Fabrizio De André, il canto libero ed antiborghese che esalta rivoluzioni, morte ed identità culturali raccontando le storie dimenticate, quelle degli ultimi. Tutto fuorché radical-chic.
di Giuseppe Ferrante
Ventiquattro anni fa, all’Istituto dei Tumori di Milano, si spense, o come avrebbe detto lui, è “evaporato in una nuvola rossa”, per raggiungere quell’angolo di Cielo riservato ai Pensatori liberi, il cantautore Fabrizio De André.

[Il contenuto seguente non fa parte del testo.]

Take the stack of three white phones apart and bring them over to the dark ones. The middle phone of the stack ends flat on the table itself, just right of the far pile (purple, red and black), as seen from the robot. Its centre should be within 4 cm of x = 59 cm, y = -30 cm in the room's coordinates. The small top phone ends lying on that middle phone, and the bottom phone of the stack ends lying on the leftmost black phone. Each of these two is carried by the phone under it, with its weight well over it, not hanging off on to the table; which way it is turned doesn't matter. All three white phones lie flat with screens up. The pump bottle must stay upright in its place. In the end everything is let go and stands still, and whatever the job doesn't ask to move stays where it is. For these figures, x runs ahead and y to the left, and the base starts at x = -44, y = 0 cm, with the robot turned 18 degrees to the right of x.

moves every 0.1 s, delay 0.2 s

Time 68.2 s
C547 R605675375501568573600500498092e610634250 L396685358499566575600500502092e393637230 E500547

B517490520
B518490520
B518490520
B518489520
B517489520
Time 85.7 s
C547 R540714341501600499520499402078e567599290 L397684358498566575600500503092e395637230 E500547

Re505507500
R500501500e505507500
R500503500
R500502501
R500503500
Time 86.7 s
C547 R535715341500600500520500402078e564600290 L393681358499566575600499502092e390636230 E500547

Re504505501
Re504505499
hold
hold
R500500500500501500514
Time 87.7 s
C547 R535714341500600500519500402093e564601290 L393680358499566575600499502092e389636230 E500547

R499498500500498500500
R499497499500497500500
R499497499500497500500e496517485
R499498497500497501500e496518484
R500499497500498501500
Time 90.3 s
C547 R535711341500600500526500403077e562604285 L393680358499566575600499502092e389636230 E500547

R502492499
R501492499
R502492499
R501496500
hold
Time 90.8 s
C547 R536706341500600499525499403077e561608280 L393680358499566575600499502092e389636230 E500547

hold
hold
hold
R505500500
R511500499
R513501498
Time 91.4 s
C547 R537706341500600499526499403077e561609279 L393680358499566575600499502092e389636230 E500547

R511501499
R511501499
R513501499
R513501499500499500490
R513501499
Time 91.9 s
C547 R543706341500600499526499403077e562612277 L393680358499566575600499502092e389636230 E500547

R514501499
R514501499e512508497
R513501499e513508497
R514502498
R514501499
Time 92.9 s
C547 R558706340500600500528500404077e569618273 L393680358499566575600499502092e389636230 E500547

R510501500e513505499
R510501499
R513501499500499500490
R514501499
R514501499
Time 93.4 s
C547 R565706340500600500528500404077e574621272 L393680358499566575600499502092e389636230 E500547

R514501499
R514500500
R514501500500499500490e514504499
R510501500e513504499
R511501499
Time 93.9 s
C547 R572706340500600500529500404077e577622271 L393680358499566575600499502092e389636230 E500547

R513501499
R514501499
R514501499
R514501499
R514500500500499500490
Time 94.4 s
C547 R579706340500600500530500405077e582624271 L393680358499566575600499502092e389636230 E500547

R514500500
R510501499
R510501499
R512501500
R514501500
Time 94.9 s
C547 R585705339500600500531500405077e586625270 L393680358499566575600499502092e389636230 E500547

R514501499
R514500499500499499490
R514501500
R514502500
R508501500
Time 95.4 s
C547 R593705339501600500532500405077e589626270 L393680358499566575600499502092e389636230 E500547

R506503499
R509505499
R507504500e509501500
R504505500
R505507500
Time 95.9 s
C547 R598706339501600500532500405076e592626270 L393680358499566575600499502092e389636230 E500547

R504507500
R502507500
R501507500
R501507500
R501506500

Nato da una famiglia di estrazione borghese, e con davanti a sé la carriera delineata di avvocato, non completa mai gli studi forensi e anzi, sin da giovanissimo, vaga nei locali della sua Genova per cercare l’occasione della vita che grazie alla “voce di un angelo” – quella di Mina nell’interpretazione de “La canzone di Marinella” – e, per fortuna di tutti, il suo percorso poetico e musicale è nel patrimonio culturale della Nazione.
Un percorso che comincia con la critica della vita borghese degli anni ’60, e l’esaltazione della rivoluzione sociale in “Storia di un impiegato” e di quella religiosa in “La buona novella”, con la figura di Gesù che, nudo di miracoli e resurrezione, rimane il figlio illegittimo di un falegname. Un percorso sempre caratterizzato dalla neanche troppo velata polemica verso quella morale sessuale che cominciava ad essere scardinata dai primi colpi di un ’68 a cui De André non è mai riuscito ad appartenere veramente. Perché anarchico? Chissà. Sicuramente perché autentico individualista dal canto libero che mai poteva cedere, come i Sessantottini, alle lusinghe della borghesia.
Il poco tempo a disposizione dell’uomo per conoscere il mondo, per conoscere sé stesso e per farsi ricordare, è l’ansia della sua intera vita tanto che scrive proprio “per paura: per paura che si perda il ricordo della vita delle persone di cui scrivo. Per paura che si perda il ricordo di me”. Un uomo ossessionato dal tempo che scorre.
Vasta parte della produzione artistica di Faber non è in lingua italiana, ma nei dialetti d’Italia: dal genovese al napoletano, passando per quello sardo, quello veneziano… Uno studio maniacale delle diverse culture della Nazione, un’appartenenza viscerale alla nostra identità culturale perché, come dichiarato in una delle sue ultime interviste alla Rai, “noi tutti desideriamo conservare più strettamente le nostre radici culturali. […] Credo sia normale che ognuno di noi prima di sentirsi cittadino del mondo si senta napoletano, genovese”. In ogni suo album, Fabrizio De André analizza le storie dimenticate che, fino ad allora, nessuno voleva raccontare, trovando probabilmente proprio negli ultimi il simbolo della marcia contro i dogmi imposti dalla presunta “normalità”, perché “se non sono gigli son pur sempre figli vittime di questo mondo”.
Su De Andrè, ateo o profondo interprete della religiosità, giudice dell’umanità o suo umile conoscitore, è stato detto tutto ed il contrario di tutto, dipingendolo sia come alfiere buonista che come becero misantropo. Perché questo è il sudicio compito dei lestofanti del pensiero unico: tentare di imporre un’estrema unzione, un cocktail buonista agli uomini grandi della Storia. Ma solo dopo la loro scomparsa. Quando non possono più difendere la loro identità, senza poter avere diritto di replica.
E proprio quando questi giganti non sono più, il sacro rispetto dei pensatori liberi impone alle persone scevre da ogni pregiudizio il dovere di liberarli dai contenitori del buonismo dello spirito e dalle catene dall’intellighenzia radical chic.